Building RAG Applications with LangChain and Vector Databases
Learn how to build production-ready Retrieval-Augmented Generation systems using LangChain, ChromaDB, and OpenAI embeddings for accurate, grounded AI responses.
LangChainRAGAIVector DB
What is RAG?
Retrieval-Augmented Generation (RAG) is a technique that combines the power of large language models with external knowledge retrieval.
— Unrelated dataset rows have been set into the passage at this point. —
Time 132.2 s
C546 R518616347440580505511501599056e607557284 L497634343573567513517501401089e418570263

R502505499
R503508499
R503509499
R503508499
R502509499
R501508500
Instead of relying solely on the model's training data, RAG fetches relevant documents at query time and uses them as context.
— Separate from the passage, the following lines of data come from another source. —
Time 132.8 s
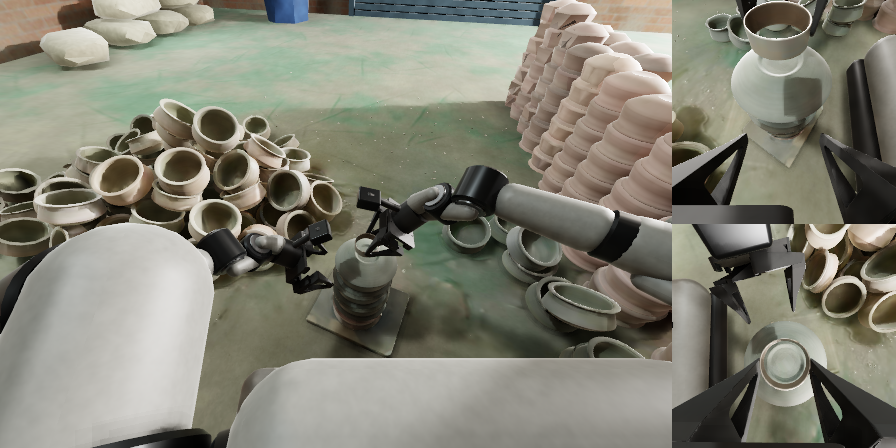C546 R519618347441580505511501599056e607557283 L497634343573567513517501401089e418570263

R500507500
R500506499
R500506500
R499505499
This approach solves two critical problems:
- Hallucination — grounding responses in real data
- Stale knowledge — accessing up-to-date information beyond the training cutoff
Architecture Overview
A typical RAG pipeline consists of three stages:
import { ChatOpenAI } from "@langchain/openai";
import { ChromaClient } from "chromadb";
import { OpenAIEmbeddings } from "@langchain/openai";
// 1. Embed your documents
const embeddings = new OpenAIEmbeddings({
model: "text-embedding-3-small",
});
// 2. Store in a vector database
const client = new ChromaClient();
const collection = await client.getOrCreateCollection({
name: "knowledge-base",
});
// 3. Query and generate
async function askQuestion(query: string): Promise<string> {
const queryEmbedding = await embeddings.embedQuery(query);
const results = await collection.query({
queryEmbeddings: [queryEmbedding],
nResults: 5,
});
const context = results.documents.flat().join("\n\n");
const llm = new ChatOpenAI({ model: "gpt-4o" });
const response = await llm.invoke(
`Context:\n${context}\n\nQuestion: ${query}`
);
return response.content as string;
}Chunking Strategies
How you split your documents matters enormously for retrieval quality:
| Strategy | Best For | Chunk Size |
|---|---|---|
| Fixed-size | Simple documents | 500-1000 tokens |
| Recursive | Structured text | 500-800 tokens |
| Semantic | Complex docs | Variable |
| Sentence-based | Q&A systems | 3-5 sentences |
Key Takeaways
- Start with recursive character splitting — it works well for most cases
- Use hybrid search (keyword + semantic) for better recall
- Always include a reranking step before feeding context to the LLM
- Monitor your pipeline with tools like LangSmith for observability
RAG is not a silver bullet, but when implemented correctly, it dramatically improves the reliability and accuracy of your AI applications.